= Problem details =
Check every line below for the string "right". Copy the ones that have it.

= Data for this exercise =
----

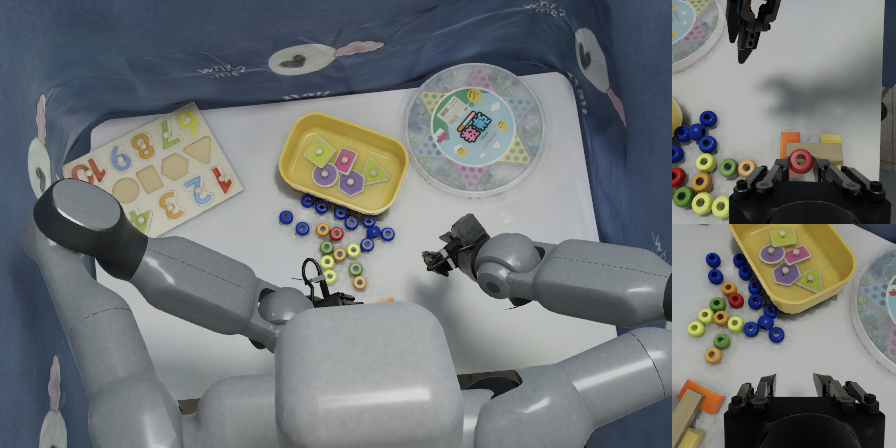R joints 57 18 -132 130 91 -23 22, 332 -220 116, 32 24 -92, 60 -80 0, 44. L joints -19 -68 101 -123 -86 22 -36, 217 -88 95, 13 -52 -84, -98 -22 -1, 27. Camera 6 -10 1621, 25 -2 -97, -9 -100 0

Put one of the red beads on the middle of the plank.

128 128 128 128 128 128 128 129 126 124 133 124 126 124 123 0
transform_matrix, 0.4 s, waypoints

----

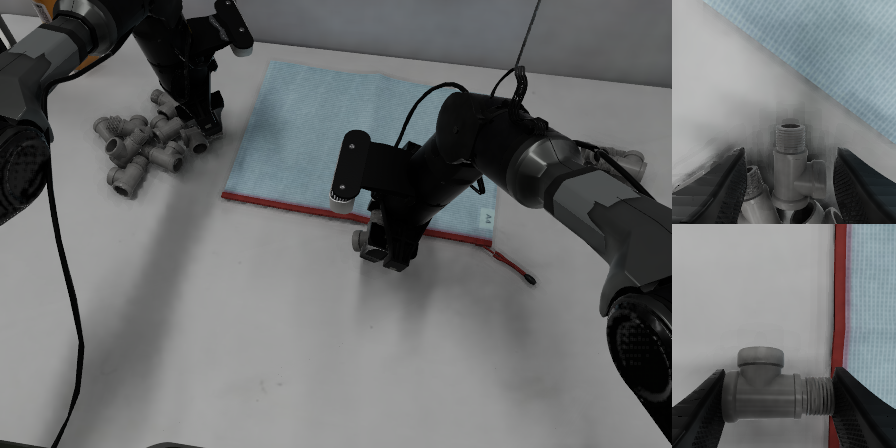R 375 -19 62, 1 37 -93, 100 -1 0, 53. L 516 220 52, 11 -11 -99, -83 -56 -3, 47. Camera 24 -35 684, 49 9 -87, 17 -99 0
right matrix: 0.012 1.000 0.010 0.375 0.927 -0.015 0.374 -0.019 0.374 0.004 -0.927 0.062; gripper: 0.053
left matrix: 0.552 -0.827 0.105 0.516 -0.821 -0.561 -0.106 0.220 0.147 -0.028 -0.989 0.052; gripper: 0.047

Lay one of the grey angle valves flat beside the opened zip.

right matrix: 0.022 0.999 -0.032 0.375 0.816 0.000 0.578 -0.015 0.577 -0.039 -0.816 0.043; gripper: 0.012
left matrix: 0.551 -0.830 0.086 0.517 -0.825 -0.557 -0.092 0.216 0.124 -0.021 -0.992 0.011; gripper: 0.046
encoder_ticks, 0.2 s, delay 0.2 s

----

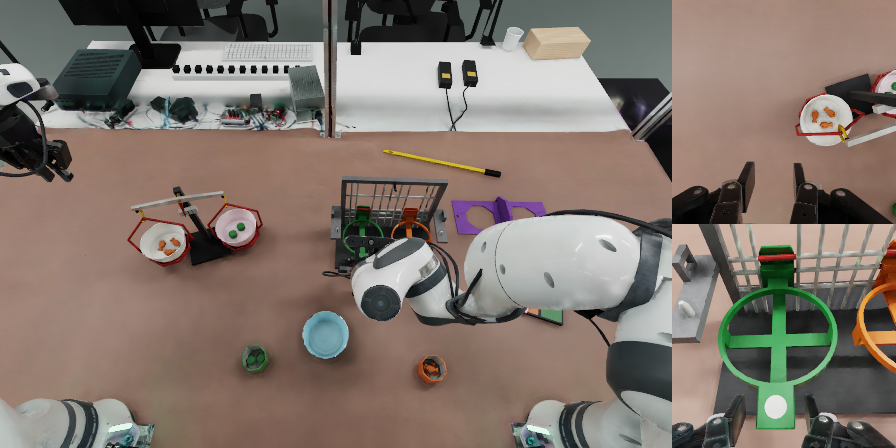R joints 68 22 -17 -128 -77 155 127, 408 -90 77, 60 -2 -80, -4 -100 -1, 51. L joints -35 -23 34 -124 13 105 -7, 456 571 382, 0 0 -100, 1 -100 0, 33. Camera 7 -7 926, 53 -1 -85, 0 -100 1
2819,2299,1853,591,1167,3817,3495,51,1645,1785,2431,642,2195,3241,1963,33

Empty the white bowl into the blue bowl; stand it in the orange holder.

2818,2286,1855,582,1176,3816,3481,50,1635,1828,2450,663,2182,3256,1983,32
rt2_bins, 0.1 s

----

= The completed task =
right matrix: 0.012 1.000 0.010 0.375 0.927 -0.015 0.374 -0.019 0.374 0.004 -0.927 0.062; gripper: 0.053
right matrix: 0.022 0.999 -0.032 0.375 0.816 0.000 0.578 -0.015 0.577 -0.039 -0.816 0.043; gripper: 0.012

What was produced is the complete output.